Cats are a lot easier. They can produce a foul stink [see Part IV for litter box tips], but for the most part the cats themselves are very clean. They spend approximately 10% of their waking hours grooming themselves. Same advice above is relevant for your feline companions, though: If there is a bad odor coming from their fur, ears, or mouth, or if the cat suddenly stops grooming herself, talk to your vet. These are signs something could be wrong. I have only a few tips to keep your cat smelling fresh and clean.
- Bathe your cat. I don't bathe Lola in water. If I had planned to bathe her as an adult, I should have started bathing her as a kitten. I value my skin's integrity, and so I cannot bathe Lola. To be fair, she does a very good job of grooming herself, and she has short hair, so there is no matting or hairball concerns. The occasional waterless bath with Earthbath Grooming Foam for Cats ($6) seems to be enough to keep her smelling like, well, nothing.

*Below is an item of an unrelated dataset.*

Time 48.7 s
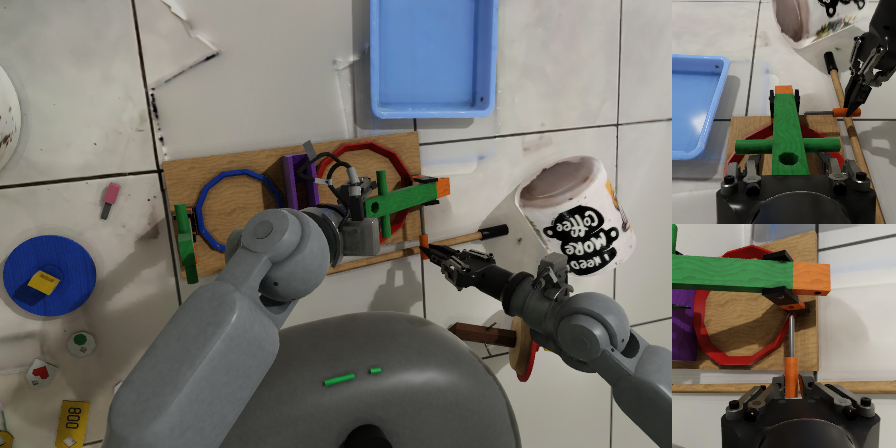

- Brush your cat. Lola takes care of most of her own grooming needs, but I supplement her efforts with The Furminator ($32). Brushing your cat prevents excessive shedding and helps remove dander. The Furminator is nice because it takes out the loose undercoat. Lola rolls around and meows while I brush her -- I imagine it must feel like a back scratch.
- Brush your cat's teeth. This advice is hypocritical because I am unable to brush my cat's teeth. If you've met Lola, you will understand. I give her tartar control treats, but she has icky teeth. At the tender young age of 7 years, had four teeth removed. Apparently orange tabbies are notorious for bad teeth, but if I could go back in time, I would tell twenty-one year old me to brush my new kitten Lola's teeth so that she would get used to it. But for now I'm just going to tell you instead.
So with that, I conclude the Definitive (Over)budget Pet Guide to De-stinking Your House and Home and wish you the merriest, least stinky holiday season yet.